D’après Frontex, l’Agence européenne de garde-frontières et de garde-côtes, 21 663 personnes ont franchi la frontière illégalement par la Méditerranée occidentale entre janvier et septembre, un chiffre qui a plus que doublé par rapport à la même période en 2016.
La Cour européenne des droits de l’homme a estimé en octobre que le renvoi immédiat au Maroc de migrants subsahariens qui avaient tenté en 2014 de rejoindre l’enclave espagnole de Melilla constituait une expulsion collective d’étrangers.

Lutte contre le terrorisme et sécurité

Les autorités judiciaires ont eu cette année encore excessivement recours à la législation antiterroriste. Trois des sept personnes arrêtées et inculpées d’infractions liées au terrorisme en raison de leur participation présumée à une agression visant deux gardes civils qui n’étaient pas en service et leurs compagnes dans un bar d’Alsasua (Navarre), en octobre 2016, étaient maintenues en détention provisoire dans l’attente d’une audience qui devait avoir lieu en avril 2018.

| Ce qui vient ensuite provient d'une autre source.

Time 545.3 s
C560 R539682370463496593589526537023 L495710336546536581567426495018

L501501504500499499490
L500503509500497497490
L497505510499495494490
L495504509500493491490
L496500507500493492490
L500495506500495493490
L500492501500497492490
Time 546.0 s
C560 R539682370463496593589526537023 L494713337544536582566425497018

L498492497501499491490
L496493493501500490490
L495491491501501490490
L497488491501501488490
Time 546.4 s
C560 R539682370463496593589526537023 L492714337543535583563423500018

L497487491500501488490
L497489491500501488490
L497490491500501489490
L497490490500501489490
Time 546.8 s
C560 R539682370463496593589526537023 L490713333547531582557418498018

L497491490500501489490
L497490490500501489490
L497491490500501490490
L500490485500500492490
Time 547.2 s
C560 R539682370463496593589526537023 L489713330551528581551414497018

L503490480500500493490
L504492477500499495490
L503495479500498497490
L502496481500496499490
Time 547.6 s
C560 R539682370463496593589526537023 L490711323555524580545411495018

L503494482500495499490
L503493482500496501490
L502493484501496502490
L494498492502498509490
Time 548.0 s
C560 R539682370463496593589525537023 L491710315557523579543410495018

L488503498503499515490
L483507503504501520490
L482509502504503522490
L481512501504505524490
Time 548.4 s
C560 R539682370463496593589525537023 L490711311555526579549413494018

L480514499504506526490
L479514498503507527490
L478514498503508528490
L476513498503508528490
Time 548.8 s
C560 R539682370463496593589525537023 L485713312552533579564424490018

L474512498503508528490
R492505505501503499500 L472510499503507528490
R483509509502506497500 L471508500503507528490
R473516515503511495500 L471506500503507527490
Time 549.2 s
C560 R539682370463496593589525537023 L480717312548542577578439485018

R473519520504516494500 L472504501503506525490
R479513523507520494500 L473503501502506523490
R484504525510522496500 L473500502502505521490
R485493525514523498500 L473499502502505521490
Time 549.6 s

Violences faites aux femmes et aux filles

Selon les chiffres du ministère de la Santé, des Services sociaux et de l’Égalité, 48 femmes - et huit enfants - ont été tuées par leur partenaire ou ancien partenaire.
En septembre, le Parlement a adopté un programme de lutte contre les violences liées au genre qui prévoyait un réexamen de la législation et d’autres mesures destinées à assurer le respect des obligations de la Convention d’Istanbul, traité européen sur la violence à l’égard des femmes.

Droit au logement

Des milliers de personnes ont été expulsées de force en l’absence de garanties juridiques satisfaisantes ou de solution de relogement proposée par l’État. On dénombrait 26 767 expulsions pour impayés de loyers et 16 992 expulsions dues à l’exécution d’une hypothèque. Les sommes allouées par l’État au logement ont encore baissé, bien que la demande de logements sociaux soit toujours élevée. Les mères célibataires et les victimes de violences liées au genre rencontraient tout particulièrement des difficultés pour se reloger à un prix abordable. En juillet, le Comité des droits économiques, sociaux et culturels de l’ONU a jugé recevable une plainte déposée contre l’Espagne pour ne pas avoir relogé une famille expulsée.

Impunité

Cette année encore, les autorités espagnoles ont classé des enquêtes sur des crimes de droit international commis pendant la guerre d’Espagne et sous le régime de Franco. Elles ont affirmé qu’il n’était pas possible d’enquêter sur les crimes signalés, notamment les disparitions forcées et les actes de torture, du fait entre autres de la Loi d’amnistie et des délais de prescription. Elles n’ont toujours pas pris de mesures pour retrouver et identifier les dépouilles des victimes de disparitions forcées et d’exécutions extrajudiciaires, laissant les 193 familles et les organisations entreprendre des projets d’exhumation sans la moindre aide de l’État.
En février, le bureau du procureur général du Mexique a ouvert une information judiciaire dans l’affaire dite des « bébés volés ». Il s’agissait du deuxième pays à enquêter sur des crimes de droit international commis pendant la guerre d’Espagne et sous le régime de Franco. L’information judiciaire concernait une femme née en Espagne en 1968 qui aurait été remise à une famille mexicaine après avoir été enlevée à sa famille. En septembre, le Groupe de travail des Nations unies sur les disparitions forcées ou involontaires a déclaré que cette affaire représentait une nouvelle chance pour l’Espagne de coopérer pleinement dans le cadre des enquêtes diligentées par d’autres États sur les disparitions forcées intervenues sur le territoire espagnol.
Le pouvoir judiciaire espagnol a invoqué la loi de 2014 portant modification de la législation relative à la compétence universelle pour justifier la décision de ne pas enquêter sur des crimes de droit international, disparitions forcées et actes de torture notamment, perpétrés en 2017 contre des ressortissants espagnols en Syrie et au Venezuela.